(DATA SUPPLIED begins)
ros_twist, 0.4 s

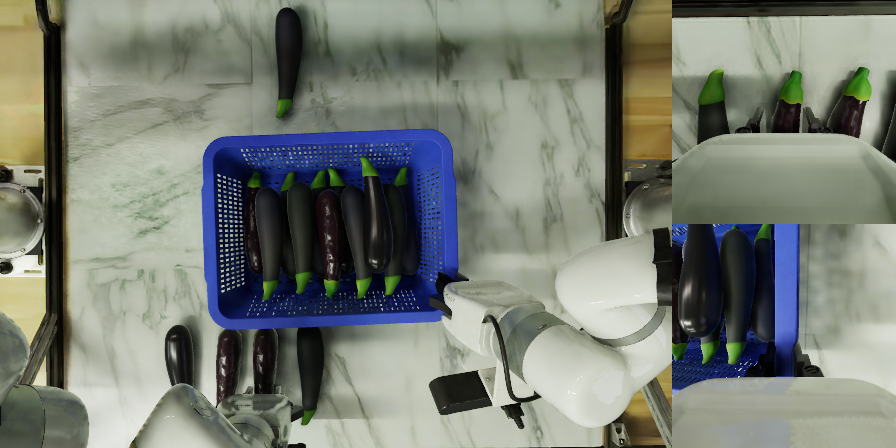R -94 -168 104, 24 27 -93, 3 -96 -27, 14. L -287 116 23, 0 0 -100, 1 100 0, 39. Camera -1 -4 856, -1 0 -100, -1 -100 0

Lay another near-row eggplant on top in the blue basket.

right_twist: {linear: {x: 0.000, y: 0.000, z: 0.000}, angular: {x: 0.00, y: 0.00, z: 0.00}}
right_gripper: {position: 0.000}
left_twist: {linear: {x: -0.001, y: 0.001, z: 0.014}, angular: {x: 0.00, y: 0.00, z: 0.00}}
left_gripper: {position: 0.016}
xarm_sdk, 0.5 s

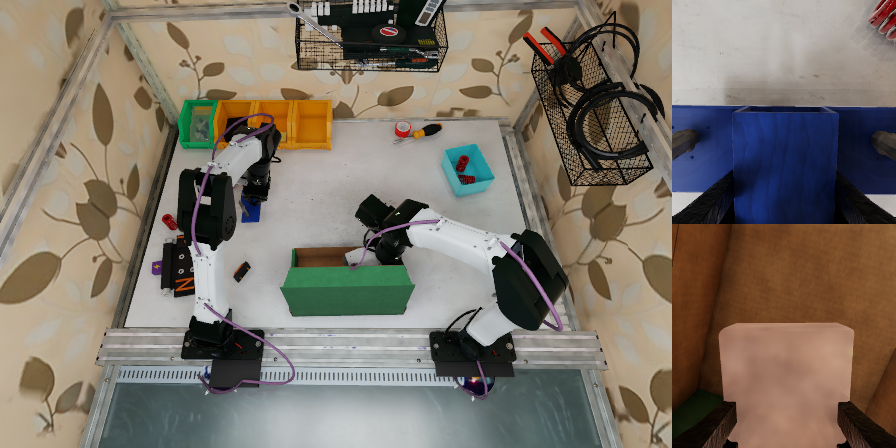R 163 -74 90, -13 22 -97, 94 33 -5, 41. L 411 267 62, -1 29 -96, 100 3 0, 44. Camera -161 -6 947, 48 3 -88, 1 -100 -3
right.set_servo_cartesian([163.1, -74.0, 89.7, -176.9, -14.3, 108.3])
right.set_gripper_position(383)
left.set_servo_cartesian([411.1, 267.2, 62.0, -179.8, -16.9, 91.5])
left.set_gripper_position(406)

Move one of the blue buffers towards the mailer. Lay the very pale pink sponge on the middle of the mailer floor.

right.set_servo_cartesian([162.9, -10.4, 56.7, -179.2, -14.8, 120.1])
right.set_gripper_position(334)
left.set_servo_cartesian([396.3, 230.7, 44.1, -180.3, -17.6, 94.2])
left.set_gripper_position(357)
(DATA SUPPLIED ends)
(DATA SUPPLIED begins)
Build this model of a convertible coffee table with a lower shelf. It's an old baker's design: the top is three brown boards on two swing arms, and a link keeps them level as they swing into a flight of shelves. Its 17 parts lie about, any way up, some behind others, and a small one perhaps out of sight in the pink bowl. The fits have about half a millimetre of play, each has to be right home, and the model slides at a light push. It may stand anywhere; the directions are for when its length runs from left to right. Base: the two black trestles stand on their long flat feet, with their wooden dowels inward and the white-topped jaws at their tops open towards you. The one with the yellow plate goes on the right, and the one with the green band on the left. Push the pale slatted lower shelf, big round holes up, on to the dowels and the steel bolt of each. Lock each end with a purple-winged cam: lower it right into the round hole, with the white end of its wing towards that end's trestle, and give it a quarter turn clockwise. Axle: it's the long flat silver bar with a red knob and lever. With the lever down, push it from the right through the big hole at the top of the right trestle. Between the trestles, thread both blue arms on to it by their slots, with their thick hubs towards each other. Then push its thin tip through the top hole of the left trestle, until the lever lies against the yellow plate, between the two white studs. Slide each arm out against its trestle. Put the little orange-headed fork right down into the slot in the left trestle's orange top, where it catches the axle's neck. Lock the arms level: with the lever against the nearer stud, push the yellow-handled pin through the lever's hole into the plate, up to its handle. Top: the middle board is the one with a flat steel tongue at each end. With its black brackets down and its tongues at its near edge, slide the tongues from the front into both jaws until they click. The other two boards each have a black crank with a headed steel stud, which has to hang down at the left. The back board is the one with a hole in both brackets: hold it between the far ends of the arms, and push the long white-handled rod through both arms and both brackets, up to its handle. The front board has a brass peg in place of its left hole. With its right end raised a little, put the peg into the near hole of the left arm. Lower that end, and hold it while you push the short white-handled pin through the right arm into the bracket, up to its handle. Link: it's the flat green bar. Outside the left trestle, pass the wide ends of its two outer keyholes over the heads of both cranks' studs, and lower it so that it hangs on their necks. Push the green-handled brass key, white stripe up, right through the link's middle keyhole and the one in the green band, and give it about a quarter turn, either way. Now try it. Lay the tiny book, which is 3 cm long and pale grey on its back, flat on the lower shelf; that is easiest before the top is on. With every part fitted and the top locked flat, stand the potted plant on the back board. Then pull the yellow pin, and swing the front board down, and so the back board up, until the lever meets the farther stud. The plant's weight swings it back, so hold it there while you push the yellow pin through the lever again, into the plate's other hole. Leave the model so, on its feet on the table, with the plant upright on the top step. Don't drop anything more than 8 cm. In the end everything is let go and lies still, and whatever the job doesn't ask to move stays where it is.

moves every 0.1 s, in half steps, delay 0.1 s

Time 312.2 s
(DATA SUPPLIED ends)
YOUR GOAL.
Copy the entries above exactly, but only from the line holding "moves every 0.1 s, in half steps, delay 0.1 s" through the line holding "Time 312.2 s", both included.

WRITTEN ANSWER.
moves every 0.1 s, in half steps, delay 0.1 s

Time 312.2 s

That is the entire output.